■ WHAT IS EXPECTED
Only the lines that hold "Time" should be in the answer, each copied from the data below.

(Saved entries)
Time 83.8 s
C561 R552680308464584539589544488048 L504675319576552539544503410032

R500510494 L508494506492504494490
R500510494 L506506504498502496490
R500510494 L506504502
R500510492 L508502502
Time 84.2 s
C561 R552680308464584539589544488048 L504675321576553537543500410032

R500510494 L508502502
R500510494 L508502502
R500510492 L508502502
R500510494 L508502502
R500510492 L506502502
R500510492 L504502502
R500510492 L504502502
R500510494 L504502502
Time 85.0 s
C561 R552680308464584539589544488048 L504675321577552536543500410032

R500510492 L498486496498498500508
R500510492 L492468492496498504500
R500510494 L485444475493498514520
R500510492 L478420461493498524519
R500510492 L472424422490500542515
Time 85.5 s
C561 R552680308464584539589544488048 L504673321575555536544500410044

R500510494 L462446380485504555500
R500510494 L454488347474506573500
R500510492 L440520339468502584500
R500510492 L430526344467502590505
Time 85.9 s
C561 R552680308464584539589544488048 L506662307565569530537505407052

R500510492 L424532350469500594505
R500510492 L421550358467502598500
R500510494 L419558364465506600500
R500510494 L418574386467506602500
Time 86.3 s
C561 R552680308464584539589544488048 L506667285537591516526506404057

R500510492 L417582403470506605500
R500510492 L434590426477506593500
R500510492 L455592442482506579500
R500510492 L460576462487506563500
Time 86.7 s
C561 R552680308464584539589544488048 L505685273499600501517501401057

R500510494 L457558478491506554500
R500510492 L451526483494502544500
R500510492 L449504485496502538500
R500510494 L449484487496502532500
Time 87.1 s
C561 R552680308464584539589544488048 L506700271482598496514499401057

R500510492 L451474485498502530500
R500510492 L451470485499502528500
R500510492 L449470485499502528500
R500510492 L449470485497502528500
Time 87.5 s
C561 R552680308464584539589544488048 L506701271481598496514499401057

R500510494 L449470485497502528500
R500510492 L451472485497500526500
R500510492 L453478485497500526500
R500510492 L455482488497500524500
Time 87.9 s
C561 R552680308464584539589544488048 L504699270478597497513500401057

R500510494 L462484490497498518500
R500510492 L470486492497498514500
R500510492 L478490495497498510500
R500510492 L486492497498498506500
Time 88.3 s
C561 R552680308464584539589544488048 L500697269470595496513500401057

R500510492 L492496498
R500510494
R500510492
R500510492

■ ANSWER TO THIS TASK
Time 83.8 s
Time 84.2 s
Time 85.0 s
Time 85.5 s
Time 85.9 s
Time 86.3 s
Time 86.7 s
Time 87.1 s
Time 87.5 s
Time 87.9 s
Time 88.3 s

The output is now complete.